А КАК ЖЕ, ОБРАЩАЯСЬ К ДЕТЯМ ИЗ СОВЕСТИ, ВЫЗВАТЬ ИХ САМИХ НА ИСКРЕННЮЮ ЛИЧНОСТНУЮ СОВЕСТЛИВУЮ РАБОТУ, как сделать, чтобы дети отбросили привычку отгадывать «правильный» ответ, которым можно угодить учителю?

Есть способ, которым может быть достигнута цель пробуждения души ученика.

Душа загорается от души. Душа говорящего ощущает душу слушающего, учитель старается откликнуться на душевную нужду ученика. Особый способ христианского преподавания и состоит в том, чтобы в постоянном наблюдении за реакцией, в невидимом ощущении взаимопонимания, связи, интереса улавливать направление дальнейшей работы.

Способ в том, чтобы дать то, к чему есть интерес, то, о чем есть вопрос (а если вопроса нет, то его надо предварительно пробудить, чтобы предполагаемое готовы были взять). Улавливание же душевной потребности слушателей и их готовности делать тот или иной душевный шаг возможно только в диалоге.

Не по обязанности, не потому побуждению, от наполненности внутренней работой дети говорят, если учитель затрагивает вопросы, ответ на которые не в книгах и не в объяснениях, а в ядре Добра, в образе и подобии Божием, заложенном Творцом в глубину нашего существа.

Причем как бы ни формулировались в программе темы уроков (а такие программы наверняка будут предложены школам Минобром), в беседе по каждой из них учитель может или передавать религиозные сведения, или связать с данной темой глубинные вопросы, при этом своей душой приближаясь к Богу и вызывая камертонные отзвуки и движения в душах слушателей.

В своем учительском опыте я нахожу подтверждения тому, что, получив от учителя побудительный толчок, души уже шести-, семи-, восьмилетних детей радостно открываются навстречу высокому, вечному, Божьему.

Первый класс, семилетние собеседники: «Плохую мысль диавол сначала посылает в ум – это как дверь, сердце – как дом, а помысел – вор.

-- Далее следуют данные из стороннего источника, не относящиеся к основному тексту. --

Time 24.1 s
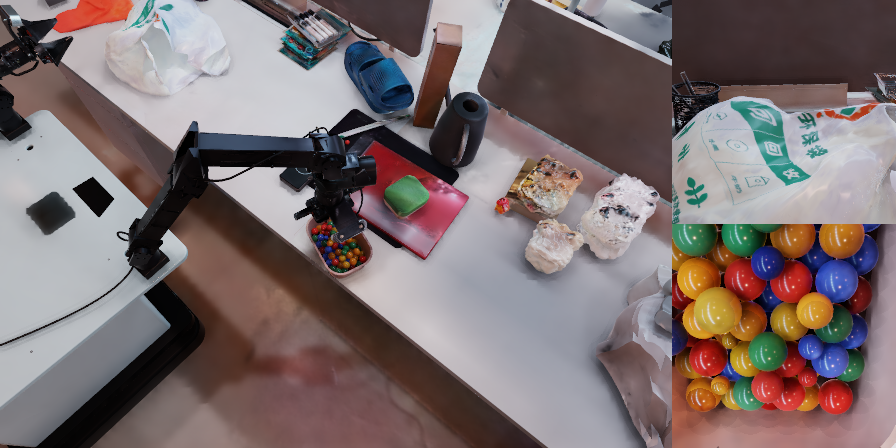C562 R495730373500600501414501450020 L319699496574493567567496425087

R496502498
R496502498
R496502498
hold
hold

Надо крепко запирать дверь». В разговоре о тщеславии, о поиске одобрения, знаков уважения, мальчик из второго класса, сказал: «Кто хочет похвал, признания, как жокей на лошади, все время за чем-то гонится, а впереди ничего нет, и по бокам мелькает жизнь: мимо, мимо него».

Эти образы дети нашли совершенно самостоятельно, без наводящих подсказок учителя.

При размышлении над притчей о безумном богаче в первом классе девочка дополнила диалог мыслью о том, что богач не только не накопил светлого душевного наполнения, не собрал для вечности внутреннего рая, «но он и по-земному не был богат, - сказала семилетняя девочка, - ведь деньги и зерно просто лежали, он ими не воспользовался».

С воодушевлением семи и восьмилетние люди ведут разговор о смысле жизни. А на вопрос, какой момент в жизни был самым счастливым и памятным, один мальчик ответил: «Таких моментов у меня было три. Первый: я хотел сорвать одуванчик, но подумал: «Пусть растет», - отнял руку и был счастлив целый день. Второй: на дороге лежала сбитая машиной кошка, приближалась следующая машина, выбежать на дорогу было страшно, я догадался отодвинуть кошку палкой. Третий: на уроке я узнал, что Бог – невидимая Любовь, поэтому Он может быть одновременно везде, все воедино связывать, и жизнь всего согласовывать. После этого урока я был счастлив целую неделю.

Нельзя не извлечь из урока из многочисленных примеров отрицательного опыта, оставшегося от дореволюционного Закона Божия. Трагедия 1917 года во многом была подготовлена бездушием педагогов и учащихся к вопросам бытия. Сегодня нельзя допустить, чтобы христианство было превращено для наших детей в очередную идеологию, которая только в уме да на языке, а не в сердце и не в поступках.